The inefficacy and the systemic misuse of the 'veto' power by the five Permanent Members have diminished the United Nation's ability to take pre-emptive measures or implement mitigative/de-escalation abilities in a conflict. Yet again, the United States had vetoed a UN Security Council Resolution that was critical of Israel's recent conduct – the standard playbook 'veto' favouring the Israelis, was for the record 53rd time, thereby encouraging Israel's disproportionate retaliation. The hypocrisy of the US cover afforded to Israel still does not belie the reality of Israel facing the most UN resolutions against itself in the world – in just 2020, it had almost three times compared with the rest of the world (17 versus 6). Yet, Netanyahu cares two hoots for the same and routinely calls the United Nations, 'shameful', 'biased', 'house of lies' etc., and bashes on regardless. It was the direct behind-the-scene moves by the Egyptian leader, Abdel Fatah El-Sisi, along with the acquiescence from Joe Biden, that was able to stitch a 'formula' for a truce, sought by both sides – this was seemingly intractable with the ponderous framework of the United Nations.

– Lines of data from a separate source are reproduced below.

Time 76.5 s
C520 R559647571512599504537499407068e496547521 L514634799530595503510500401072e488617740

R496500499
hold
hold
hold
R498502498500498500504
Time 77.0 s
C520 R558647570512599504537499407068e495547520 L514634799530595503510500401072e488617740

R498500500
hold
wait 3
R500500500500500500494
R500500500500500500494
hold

The same homilies-laden approach of the United Nations was equally ineffective in last summer's Indo-Sino border hostilities when it urged to 'exercise maximum restraint', or subsequently in the Nagorno-Karabakh conflict, and later in condemning the Junta takeover in Myanmar – the UN's motherhood statements notwithstanding, these flare-ups have not restored the status quo ante and the matter has settled relatively, with its own dynamics of power balances. More importantly, forums like the United Nations are structurally susceptible to vested and unmasked 'power play' that brooks no morality or ethics – China had brazenly vetoed the UN's move to designate Jaish-e-Mohammad Chief, Masood Azar, as a global terrorist, four times. While the UN itself remained incapable of correcting the systemic lacunae, it was the direct and concerted diplomatic pressures from the US, the UK and France that finally led to China vacating its objections. Even the tag of UN-designated 'terrorists' has little impact on the ground as the likes of Hafiz Saeed, Abdur Rahman, Zaki ur Rahman and Dawood Ibrahim continue plying their trade with impunity in a country that repeatedly beseeches the intervention of the UN in another country!

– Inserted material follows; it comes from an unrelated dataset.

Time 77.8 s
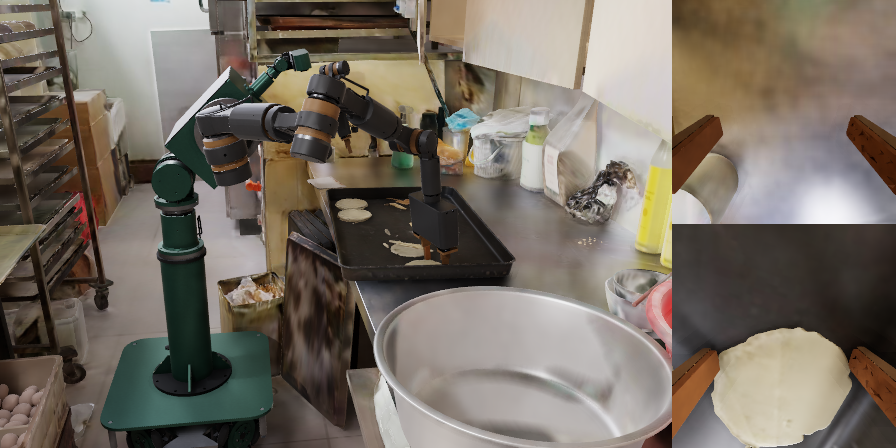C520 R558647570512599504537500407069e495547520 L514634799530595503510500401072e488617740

Modern-day success in deterring conflicts or perpetuating the status quo is predicated on the security shield afforded by belonging to a strategic alliance or 'bloc', that commits military intervention by fellow members. If Azerbaijan was openly supported by Turkey in the Nagorno-Karabakh conflict, landlocked Armenia had to settle for platitudes as support from the Western Powers, as it wasn't a full-fledged member of the NATO (North Atlantic Treaty Organisation). Similarly, the substantial bind, bite and commitment of the Taiwan Relations Act's provision that 'the United States will make available to Taiwan such defense services in such quantity as may be necessary to enable Taiwan to maintain sufficient self-defense capabilities', ensures that China's sabre-rattling does not go beyond words. Similarly, the Mutual Defense Treaty (United States-South Korea) provides for 'mutual aid, if either faces external armed attack' besides allowing the US to station military forces – this Defense Treaty more than any other lever, has deterred threats from North Korea or China. Whereas the still-incubating status of the QUAD dialogue/alliance (US, India, Australia and Japan) has remained in the realm of symbolism and posturing, the commitment towards the aspired 'free and open Indo-Pacific' has led to occasional naval exercises and the sailing of aircraft carrier-led strike groups, that still do not match the fortitude of the NATO, as yet. Despite India's philosophical-moral clarification that the Indo-Pacific concept was 'for something, not against somebody', the cold reality of the urgent need to 'counterbalance China' remains the foremost urgency – the memories of last summer, when Donald Trump at best offered to be 'ready, willing and able to mediate', exposed the limits of plain vanilla 'good relations', as the Indian troops fought off the Chinese challenge, against all odds and minimal external support. The American aid, in terms of military weaponry and other wherewithal, was in any case, ongoing and made commercial sense – what was lacking was a formal and actionable 'military alliance' that is tangible enough to deter Chinese aggression, as it does for Taiwan or South Korea.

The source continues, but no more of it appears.